Overview on Rare-earth Ions
The most frequently used laser-active rare earth ions and host media together with typical emission wavelength ranges are shown in the following table:
Ion | Common host media | Important emission wavelengths |
---|---|---|
neodymium (Nd3+) | YAG, YVO4, YLF, silica | 1.03–1.1 μm, 0.9–0.95 μm, 1.32–1.35 μm |
ytterbium (Yb3+) | YAG, tungstates, silica | 1.0–1.1 μm |
erbium (Er3+) | YAG, silica | 1.5–1.6 μm, 2.7 μm, 0.55 μm |
thulium (Tm3+) | YAG, silica, fluoride glasses | 1.7–2.1 μm, 1.45–1.53 μm, 0.48 μm, 0.8 μm |
holmium (Ho3+) | YAG, YLF, silica | 2.1 μm, 2.8–2.9 μm |
praseodymium (Pr3+) | silica, fluoride glasses | 1.3 μm, 0.635 μm, 0.6 μm, 0.52 μm, 0.49 μm |
cerium (Ce3+) | YLF, LiCAF, LiLuF, LiSAF, and similar fluorides | 0.28–0.33 μm |
Technologically the most important are ytterbium- and neodymium-doped gain media for lasers and erbium-doped fibers for erbium-doped fiber amplifiers.

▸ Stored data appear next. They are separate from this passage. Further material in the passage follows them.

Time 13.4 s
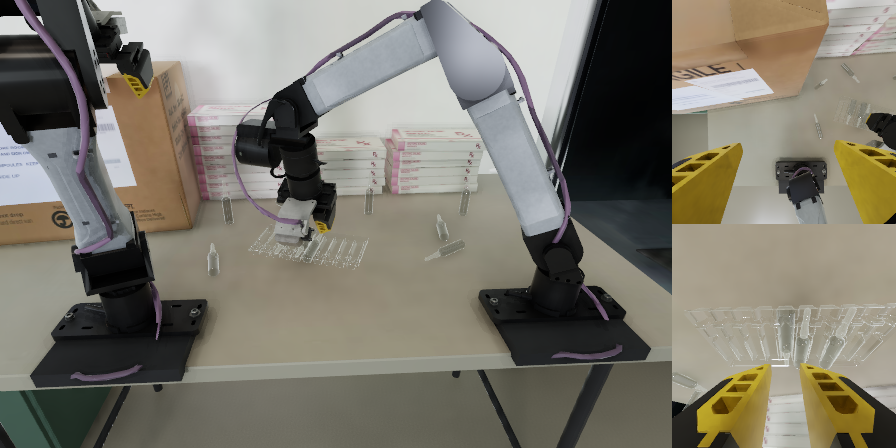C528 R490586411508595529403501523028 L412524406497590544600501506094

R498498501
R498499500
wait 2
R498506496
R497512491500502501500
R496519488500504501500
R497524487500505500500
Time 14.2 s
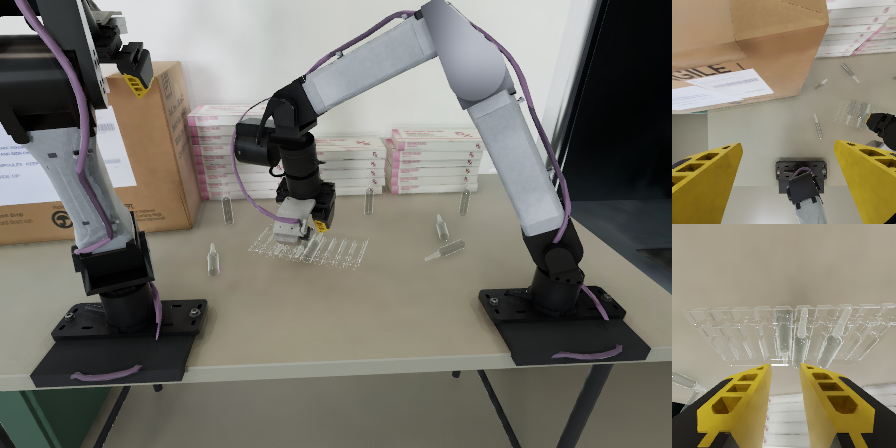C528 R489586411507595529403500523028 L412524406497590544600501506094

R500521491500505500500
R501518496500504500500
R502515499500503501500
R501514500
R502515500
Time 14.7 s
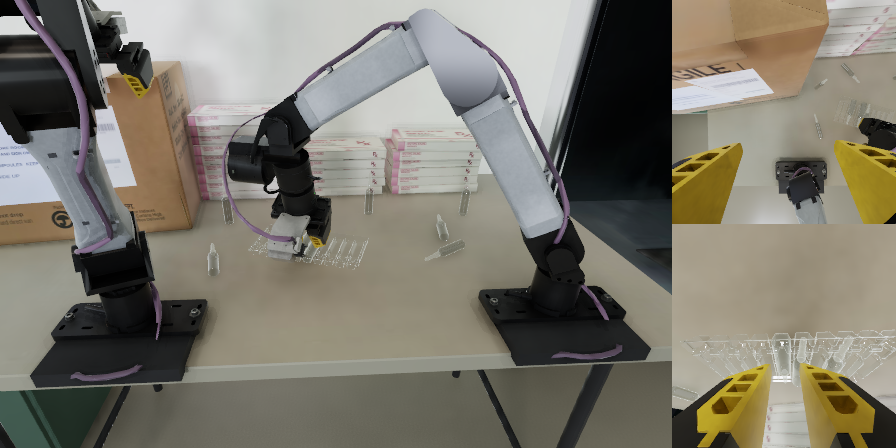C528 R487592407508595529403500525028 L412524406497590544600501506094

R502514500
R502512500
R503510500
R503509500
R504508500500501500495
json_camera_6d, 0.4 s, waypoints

Other rare earth ions are yttrium (Y3+), samarium (Sm3+), europium (Eu3+), gadolinium (Gd3+), terbium (Tb3+), dysprosium (Dy3+), and lutetium (Lu3+). These are in most cases not used for laser action but sometimes as a codopant, e.g. for quenching the population in certain energy levels by energy transfer processes, or for realizing saturable absorbers, or as optically passive constituents of laser crystals. However, there are also visible lasers, for example, based on Tb3+ or Dy3+, and Eu3+ lasers with emission around 0.7 μm. Besides, some of those materials are used for phosphors e.g. in conjunction with light-emitting diodes.
Host Crystals and Glasses
There is a wide range of crystalline media (laser crystals) which can serve as host media for laser-active rare earth ions. Frequently used crystal materials are certain oxides (e.g. YAG), vanadates (YVO4, GdVO4), tungstates (KGW, KYW), fluorides (YLF, CaF), borates (BOYS), and apatites (S-FAP, SYS). The articles on laser gain media and laser crystals discuss a number of important properties of host crystals.

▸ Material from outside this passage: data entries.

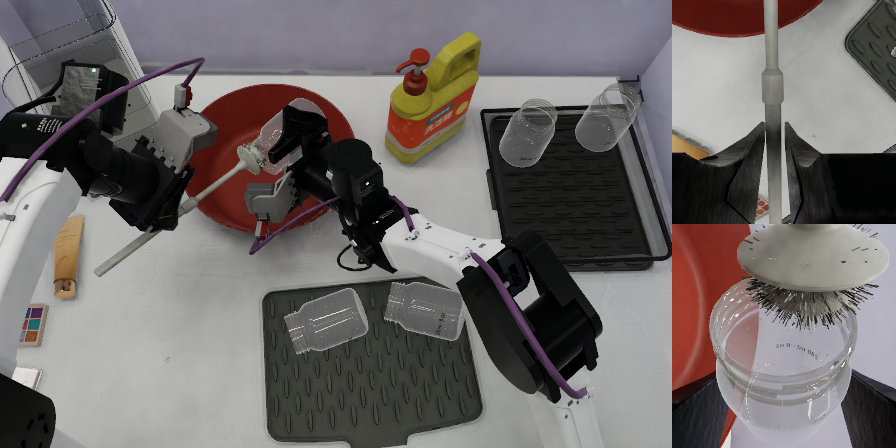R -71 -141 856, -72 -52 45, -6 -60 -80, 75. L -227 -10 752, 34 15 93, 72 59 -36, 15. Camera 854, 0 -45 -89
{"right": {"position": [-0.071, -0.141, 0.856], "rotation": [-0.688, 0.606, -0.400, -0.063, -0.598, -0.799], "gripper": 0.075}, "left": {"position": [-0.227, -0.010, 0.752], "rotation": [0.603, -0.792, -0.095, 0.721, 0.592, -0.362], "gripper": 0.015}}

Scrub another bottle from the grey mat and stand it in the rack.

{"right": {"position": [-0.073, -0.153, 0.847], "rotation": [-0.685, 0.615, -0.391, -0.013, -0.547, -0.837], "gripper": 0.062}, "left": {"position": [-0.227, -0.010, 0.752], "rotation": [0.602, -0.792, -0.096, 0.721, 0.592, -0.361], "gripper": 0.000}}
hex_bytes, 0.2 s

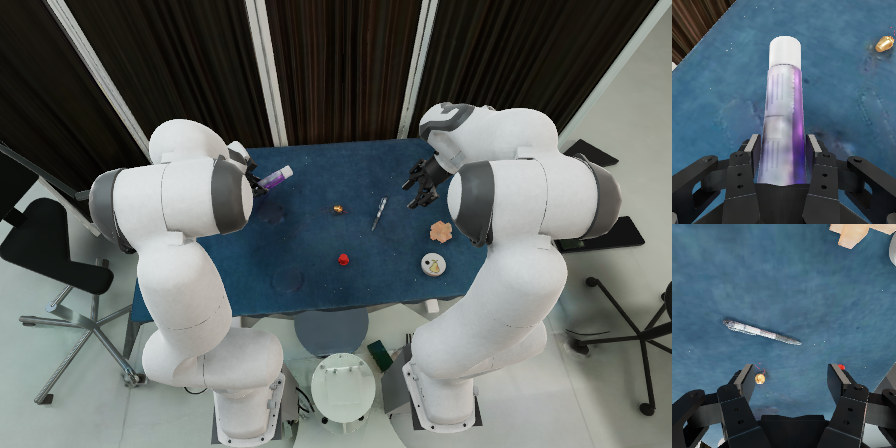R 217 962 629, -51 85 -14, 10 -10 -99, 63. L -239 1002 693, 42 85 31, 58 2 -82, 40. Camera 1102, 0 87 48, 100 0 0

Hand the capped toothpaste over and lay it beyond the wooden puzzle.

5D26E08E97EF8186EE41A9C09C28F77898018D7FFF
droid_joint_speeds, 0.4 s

Compared with crystals, rare-earth-doped glasses usually allow for a larger gain bandwidth and thus larger wavelength tuning ranges, and also shorter ultrashort pulses with passive mode locking. Such glasses are used in the form of bulk pieces or optical fibers (e.g. rare-earth-doped silica fibers). The high optical confinement in fibers allows operation even on “difficult” laser transitions with low gain efficiency. Special fibers e.g. made on fluoride glass have particularly low phonon energies, leading to good mid-infrared transmission and long metastable level lifetimes. They are also often used for upconversion lasers.

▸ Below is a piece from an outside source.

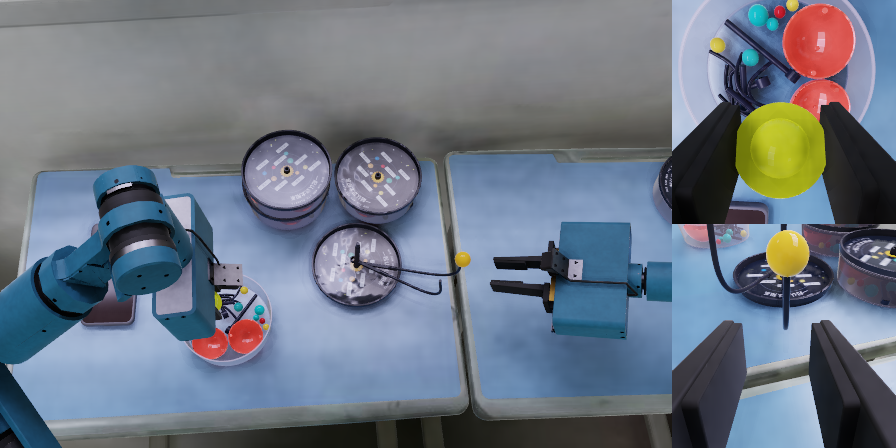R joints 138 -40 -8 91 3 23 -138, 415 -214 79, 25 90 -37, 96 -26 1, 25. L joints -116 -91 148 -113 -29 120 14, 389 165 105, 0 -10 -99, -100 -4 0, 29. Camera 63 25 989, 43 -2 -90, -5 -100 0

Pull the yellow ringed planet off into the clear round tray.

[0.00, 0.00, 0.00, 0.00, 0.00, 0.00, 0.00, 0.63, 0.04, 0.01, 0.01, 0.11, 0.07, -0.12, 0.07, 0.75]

See also the articles on rare-earth-doped fibers, laser glasses and ceramic laser gain media.
Typical Properties
All rare-earth-doped gain media have in common that the pump and laser transitions are so-called weakly allowed transitions with fairly small oscillator strength. A consequence of this is that the upper-state lifetimes can be long, i.e. of the order of microseconds to milliseconds, so that substantial amounts of energy can be stored in such media. As a single ion undergoes only a quite limited number of transitions per second, a relatively large number of laser-active ions is usually involved in a laser or amplifier device – much larger than e.g. the number of involved dye molecules in a dye laser.
These properties makes rare-earth-doped lasers suitable for pulse generation with Q switching, but also susceptible to spiking phenomena. In such respects, rare-earth-doped lasers are very different to, e.g., semiconductor lasers, dye lasers and gas lasers.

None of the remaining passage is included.